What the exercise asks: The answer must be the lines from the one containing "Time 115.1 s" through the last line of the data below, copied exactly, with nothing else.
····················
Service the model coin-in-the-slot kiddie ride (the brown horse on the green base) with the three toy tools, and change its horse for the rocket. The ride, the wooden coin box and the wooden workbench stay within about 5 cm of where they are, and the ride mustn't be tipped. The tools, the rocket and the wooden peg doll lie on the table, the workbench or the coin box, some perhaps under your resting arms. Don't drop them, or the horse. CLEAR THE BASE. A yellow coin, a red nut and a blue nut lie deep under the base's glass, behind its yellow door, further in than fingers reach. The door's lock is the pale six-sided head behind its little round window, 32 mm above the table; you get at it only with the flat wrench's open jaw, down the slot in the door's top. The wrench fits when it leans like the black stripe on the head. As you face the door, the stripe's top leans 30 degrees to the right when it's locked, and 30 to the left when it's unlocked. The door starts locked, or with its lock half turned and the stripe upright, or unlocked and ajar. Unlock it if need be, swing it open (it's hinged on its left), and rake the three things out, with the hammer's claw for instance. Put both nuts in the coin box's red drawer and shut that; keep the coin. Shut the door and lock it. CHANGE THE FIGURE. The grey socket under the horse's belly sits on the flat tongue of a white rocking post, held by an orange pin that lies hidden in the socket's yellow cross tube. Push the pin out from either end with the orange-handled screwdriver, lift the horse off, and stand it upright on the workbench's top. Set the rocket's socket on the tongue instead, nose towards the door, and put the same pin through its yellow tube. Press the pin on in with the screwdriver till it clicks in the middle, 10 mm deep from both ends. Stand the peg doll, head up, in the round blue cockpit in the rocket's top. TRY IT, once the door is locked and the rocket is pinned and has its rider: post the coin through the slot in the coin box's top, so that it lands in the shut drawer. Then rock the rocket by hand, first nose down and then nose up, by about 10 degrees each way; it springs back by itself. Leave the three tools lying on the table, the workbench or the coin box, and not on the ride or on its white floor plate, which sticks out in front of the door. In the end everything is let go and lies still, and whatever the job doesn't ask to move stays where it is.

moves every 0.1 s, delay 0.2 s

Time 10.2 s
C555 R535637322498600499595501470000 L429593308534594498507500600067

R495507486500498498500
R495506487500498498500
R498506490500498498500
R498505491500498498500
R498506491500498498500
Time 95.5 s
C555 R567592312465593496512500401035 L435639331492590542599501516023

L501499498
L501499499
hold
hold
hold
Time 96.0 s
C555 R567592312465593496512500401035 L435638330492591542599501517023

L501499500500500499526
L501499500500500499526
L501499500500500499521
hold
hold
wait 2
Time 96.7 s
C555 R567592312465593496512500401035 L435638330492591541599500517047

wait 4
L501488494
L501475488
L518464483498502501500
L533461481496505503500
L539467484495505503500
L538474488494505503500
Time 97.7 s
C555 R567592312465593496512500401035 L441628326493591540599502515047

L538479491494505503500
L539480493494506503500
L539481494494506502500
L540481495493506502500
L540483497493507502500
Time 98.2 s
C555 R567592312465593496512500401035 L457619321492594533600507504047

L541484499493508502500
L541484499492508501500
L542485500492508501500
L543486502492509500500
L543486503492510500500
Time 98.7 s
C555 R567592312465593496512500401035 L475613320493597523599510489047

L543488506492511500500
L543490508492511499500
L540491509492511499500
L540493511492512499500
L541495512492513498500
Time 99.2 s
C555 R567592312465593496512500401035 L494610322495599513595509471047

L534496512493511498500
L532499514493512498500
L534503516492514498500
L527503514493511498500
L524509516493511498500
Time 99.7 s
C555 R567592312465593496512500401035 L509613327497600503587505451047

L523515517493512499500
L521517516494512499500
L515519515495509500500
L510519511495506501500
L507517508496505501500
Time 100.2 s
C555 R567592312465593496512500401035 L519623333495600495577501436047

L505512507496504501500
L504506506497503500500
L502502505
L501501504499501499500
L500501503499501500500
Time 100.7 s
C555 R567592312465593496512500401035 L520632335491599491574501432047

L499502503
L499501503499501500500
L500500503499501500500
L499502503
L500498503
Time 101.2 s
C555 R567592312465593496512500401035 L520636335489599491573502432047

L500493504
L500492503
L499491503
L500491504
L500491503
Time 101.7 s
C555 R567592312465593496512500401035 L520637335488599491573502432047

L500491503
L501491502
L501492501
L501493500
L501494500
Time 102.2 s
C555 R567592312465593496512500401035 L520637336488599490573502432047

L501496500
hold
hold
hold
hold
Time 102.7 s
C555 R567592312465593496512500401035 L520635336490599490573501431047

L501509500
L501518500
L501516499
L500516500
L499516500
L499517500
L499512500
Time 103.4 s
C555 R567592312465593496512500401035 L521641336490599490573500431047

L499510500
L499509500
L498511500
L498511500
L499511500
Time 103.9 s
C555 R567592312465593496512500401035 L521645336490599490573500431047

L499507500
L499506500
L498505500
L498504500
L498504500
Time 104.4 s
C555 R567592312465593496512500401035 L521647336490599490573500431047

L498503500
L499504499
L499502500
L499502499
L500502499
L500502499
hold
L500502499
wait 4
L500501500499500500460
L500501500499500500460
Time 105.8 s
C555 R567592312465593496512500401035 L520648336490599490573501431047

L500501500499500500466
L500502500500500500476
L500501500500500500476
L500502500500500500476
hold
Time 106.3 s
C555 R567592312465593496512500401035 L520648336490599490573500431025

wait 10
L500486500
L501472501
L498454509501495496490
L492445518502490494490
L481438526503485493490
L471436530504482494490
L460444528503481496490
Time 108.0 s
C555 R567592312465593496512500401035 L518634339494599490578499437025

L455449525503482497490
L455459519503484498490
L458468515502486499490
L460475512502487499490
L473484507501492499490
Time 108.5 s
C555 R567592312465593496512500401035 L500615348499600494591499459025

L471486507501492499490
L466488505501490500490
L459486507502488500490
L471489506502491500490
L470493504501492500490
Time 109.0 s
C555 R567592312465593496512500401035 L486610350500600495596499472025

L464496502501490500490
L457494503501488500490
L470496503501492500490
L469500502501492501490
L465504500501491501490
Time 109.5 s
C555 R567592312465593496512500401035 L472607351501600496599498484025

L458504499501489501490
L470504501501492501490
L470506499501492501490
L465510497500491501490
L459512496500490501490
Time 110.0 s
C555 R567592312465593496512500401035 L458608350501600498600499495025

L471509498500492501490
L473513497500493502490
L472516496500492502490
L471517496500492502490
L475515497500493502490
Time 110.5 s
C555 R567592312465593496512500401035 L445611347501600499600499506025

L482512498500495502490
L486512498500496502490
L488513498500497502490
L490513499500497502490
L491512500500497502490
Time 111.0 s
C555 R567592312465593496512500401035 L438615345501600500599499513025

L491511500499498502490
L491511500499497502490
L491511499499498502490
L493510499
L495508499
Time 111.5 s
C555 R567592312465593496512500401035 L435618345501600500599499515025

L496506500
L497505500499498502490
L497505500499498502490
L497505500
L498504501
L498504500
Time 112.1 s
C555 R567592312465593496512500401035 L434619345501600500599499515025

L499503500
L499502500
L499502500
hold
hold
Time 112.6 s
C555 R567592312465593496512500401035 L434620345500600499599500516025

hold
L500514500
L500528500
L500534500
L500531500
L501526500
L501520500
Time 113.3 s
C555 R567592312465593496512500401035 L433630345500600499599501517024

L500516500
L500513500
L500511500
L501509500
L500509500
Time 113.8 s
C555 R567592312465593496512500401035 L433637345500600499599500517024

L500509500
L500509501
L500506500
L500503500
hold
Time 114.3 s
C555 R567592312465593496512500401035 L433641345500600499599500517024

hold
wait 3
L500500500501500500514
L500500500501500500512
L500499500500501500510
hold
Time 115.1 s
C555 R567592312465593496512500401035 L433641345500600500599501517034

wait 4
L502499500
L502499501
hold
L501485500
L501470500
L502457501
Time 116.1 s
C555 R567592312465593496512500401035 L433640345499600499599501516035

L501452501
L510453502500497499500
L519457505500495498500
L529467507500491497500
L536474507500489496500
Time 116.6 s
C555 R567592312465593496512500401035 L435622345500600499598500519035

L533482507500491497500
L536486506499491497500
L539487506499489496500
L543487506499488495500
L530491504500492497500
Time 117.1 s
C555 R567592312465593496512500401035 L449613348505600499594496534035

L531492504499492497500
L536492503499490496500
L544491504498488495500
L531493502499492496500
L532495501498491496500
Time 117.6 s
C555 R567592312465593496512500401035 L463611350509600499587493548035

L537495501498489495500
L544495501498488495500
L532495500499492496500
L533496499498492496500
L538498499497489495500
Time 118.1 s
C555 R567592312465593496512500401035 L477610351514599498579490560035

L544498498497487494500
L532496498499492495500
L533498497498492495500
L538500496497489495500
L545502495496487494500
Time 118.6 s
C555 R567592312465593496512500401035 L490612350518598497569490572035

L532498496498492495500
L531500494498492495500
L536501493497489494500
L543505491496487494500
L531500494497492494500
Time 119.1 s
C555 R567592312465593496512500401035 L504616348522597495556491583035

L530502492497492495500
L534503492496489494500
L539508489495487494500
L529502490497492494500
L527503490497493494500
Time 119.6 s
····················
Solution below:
Time 115.1 s
C555 R567592312465593496512500401035 L433641345500600500599501517034

wait 4
L502499500
L502499501
hold
L501485500
L501470500
L502457501
Time 116.1 s
C555 R567592312465593496512500401035 L433640345499600499599501516035

L501452501
L510453502500497499500
L519457505500495498500
L529467507500491497500
L536474507500489496500
Time 116.6 s
C555 R567592312465593496512500401035 L435622345500600499598500519035

L533482507500491497500
L536486506499491497500
L539487506499489496500
L543487506499488495500
L530491504500492497500
Time 117.1 s
C555 R567592312465593496512500401035 L449613348505600499594496534035

L531492504499492497500
L536492503499490496500
L544491504498488495500
L531493502499492496500
L532495501498491496500
Time 117.6 s
C555 R567592312465593496512500401035 L463611350509600499587493548035

L537495501498489495500
L544495501498488495500
L532495500499492496500
L533496499498492496500
L538498499497489495500
Time 118.1 s
C555 R567592312465593496512500401035 L477610351514599498579490560035

L544498498497487494500
L532496498499492495500
L533498497498492495500
L538500496497489495500
L545502495496487494500
Time 118.6 s
C555 R567592312465593496512500401035 L490612350518598497569490572035

L532498496498492495500
L531500494498492495500
L536501493497489494500
L543505491496487494500
L531500494497492494500
Time 119.1 s
C555 R567592312465593496512500401035 L504616348522597495556491583035

L530502492497492495500
L534503492496489494500
L539508489495487494500
L529502490497492494500
L527503490497493494500
Time 119.6 s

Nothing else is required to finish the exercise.